Fig. 8. BLUE helices in an anti-parallel configuration

(A) Model of the first 280 residues of BLUE threaded onto α-actinin. Structure shown is before minimization and MD simulation. Residues that are close to anti-parallel and then cross are highlighted in color of the residue type. (B) Structure after minimization and 21 ns of MD simulation. (C) Structure of residues 7158–7183 KQEADAKLQKENDDKLKQEADAKLKK and 7217–7239 NDDKLKQEADAKLQKENDDKLKQ) from α-actinin threading after minimization and 21 ns of MD. MD greatly disrupted the anti-parallel bundle conformation of the actinin based structure and the two helices crossed as shown. The interacting hydrophobic residues are the leucines at opposite ends of two LQKENDDKL repeats with the asparagine residue between the leucines the center of the interaction (asterisked residues in sequences in D). The residues of the LNL interaction and the salt bridges are labeled on the structure and the the sequence in D. (D) Sequences of the peptides with the location of the 8-4-2-2 hydrophobic residues and octad repeat. (E) Helical net showing the interacting residues. Residues on the peptide from 7158 to 7183 are marked with a ×. Residues on the peptide from 7217 to 7239 are marked with a ‘+’. Helical net does not represent 7158 to 7239 only a schematic of the interacting residues on these two peptides.

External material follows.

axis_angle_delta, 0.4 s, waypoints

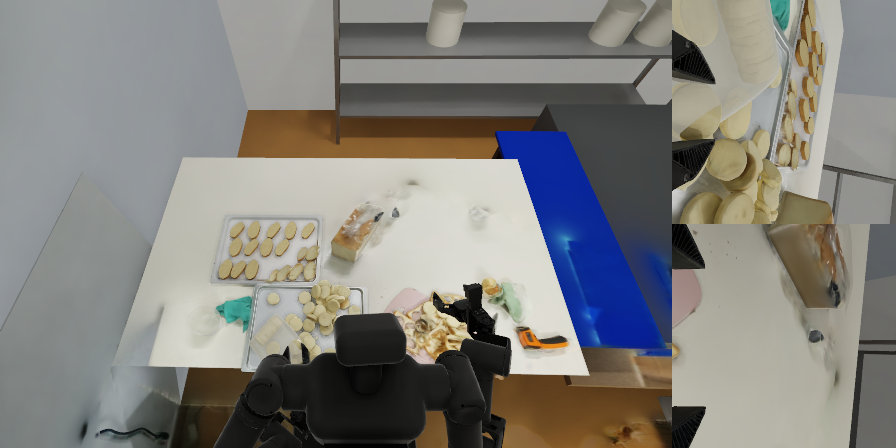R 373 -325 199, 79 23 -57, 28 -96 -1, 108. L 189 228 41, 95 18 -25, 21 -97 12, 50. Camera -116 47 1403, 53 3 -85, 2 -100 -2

Fig. 9. Conformations of APPLE42, PEVT39, BLUE32 and DispRep peptides from distinct modules of TTN-1

Conformations as determined from circular dichroism spectroscopy, including single α-helix (H, dark green), bundled α-helix (CC, pink), polyproline II helix (PPII, green), β-turn (βT, grey) and unordered structure (U, line) at various temperatures, ionic strengths and solvent polarity were characterized by circular dichroism. Peptides from PEVT, DispRep and AAPLE consist of a combination of PPII helix and unordered structure in aqueous solution. In trifluoroethanol (TFE) they are converted to single α-helix (for PEVT, DispRep) or β-turn (for AAPLE), respectively. Urea increases PPII contents of AAPLE, PEVT and DispRep peptides. NaCl decreases PPII contents. The BLUE32 peptide from the long 1500 residue region forms higher ordered helical structure. Its single α-helix content decreases with higher temperatures (converts to unordered) and increases with higher concentration of TFE, converted from an unordered structure and the unraveling of a coiled-coil helix. Urea denatures and NaCl destabilizes α-helical structure.